Dr. Barzilai notes that many studies have looked at the risk factors associated with developing age-related diseases. "But to date," he notes, "little effort has been made to identify the reasons for longevity in exceptionally old people or, more specifically, their absence of disease. In studying these centenarians and their offspring, we hoped to learn what factors diminish their risk for diseases that affect the general population at a much younger age. We don't have all the answers for why some people live healthily into their tenth and eleventh decades, but our findings bring us a step closer to understanding the role that genes play in longevity."

The next step for the researchers is to try to develop drugs that mimic the effects of the CETP gene mutation and, ultimately, to test them on people who lack the mutation. "In this way, we can focus on preventing or delaying the onset of age-related diseases, which can help give people a better quality of life as they get older," notes Dr. Barzilai.

Funding for the research was provided by the National Institute on Aging, Ellison Medical Foundation, Albert Einstein College of Medicine, and the Paul Beeson Physician Faculty Scholar in Aging Award.

Notes by Dr.Nir Barzilai on the research.

Searching for Longevity Genes in Humans

Why do some people live much longer than the others? What allows these individuals to escape age-associated diseases that contribute to mortality in the elderly? Is this a result of favorable genes or a healthy life style? If there is a role for genes, what are the mechanisms?

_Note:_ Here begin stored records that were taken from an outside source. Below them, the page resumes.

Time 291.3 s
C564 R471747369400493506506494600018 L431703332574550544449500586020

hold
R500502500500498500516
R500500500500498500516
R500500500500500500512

         To address these questions, rather than investigating age-related phenotype and disease, we chose a model of exceptional longevity, i.e being ~100 years of age.  We recruited nearly 800 Ashkenazi Jews. The Ashkenazi Jewish population is unique as it is derived from a small number (several thousands) of founders. External factors such as ecclesiastical edicts prohibiting all social contact with Jews , the Crusades, the establishment of the Pale of Settlement, numerous Pogroms, and ethnic bigotry resulted in social isolation and inbreeding of the Ashkenazi Jews and led this population through a genetic bottleneck resulting in founder effects. This population has been utilized for identification of several genes, a prominent example being the breast cancer (BRCA1) gene.

         We divided our subjects into three groups; probands (average age ~100 years old) with exceptional longevity (1; 10000 in population); their offspring; and a control group consisting of spouses of the offspring and a group of age-matched Ashkenazi Jewish people recruited from the Einstein Aging Study. We studied their genetic and metabolic profile. We found certain physiological characteristics in our unique population such as high levels of High-density lipoprotein (HDL) as well as extremely large particle sizes of HDL and low-density lipoprotein (LDL) compared to control group. This phenotype is associated with a lower prevalence of hypertension, CVD, the metabolic syndrome, and homozygosity. This phenotype suggested a search for mutations in candidate genes, resulting in discovering a very high frequency of homozygosity in the Cholestryl Ester Transfer Protein (CETP) gene.

         Recently we used novel genetic screens such as analysis of SNPs sites and genechip mapping techniques to identify mutations in new, uncharacterized genes that may be linked to diseases of aging such as cardiovascular disease and cancers. We hope this can explain this novel trait and desirable state defined as longevity. In the near future we plan to extend our usage of recently developed genetic technologies.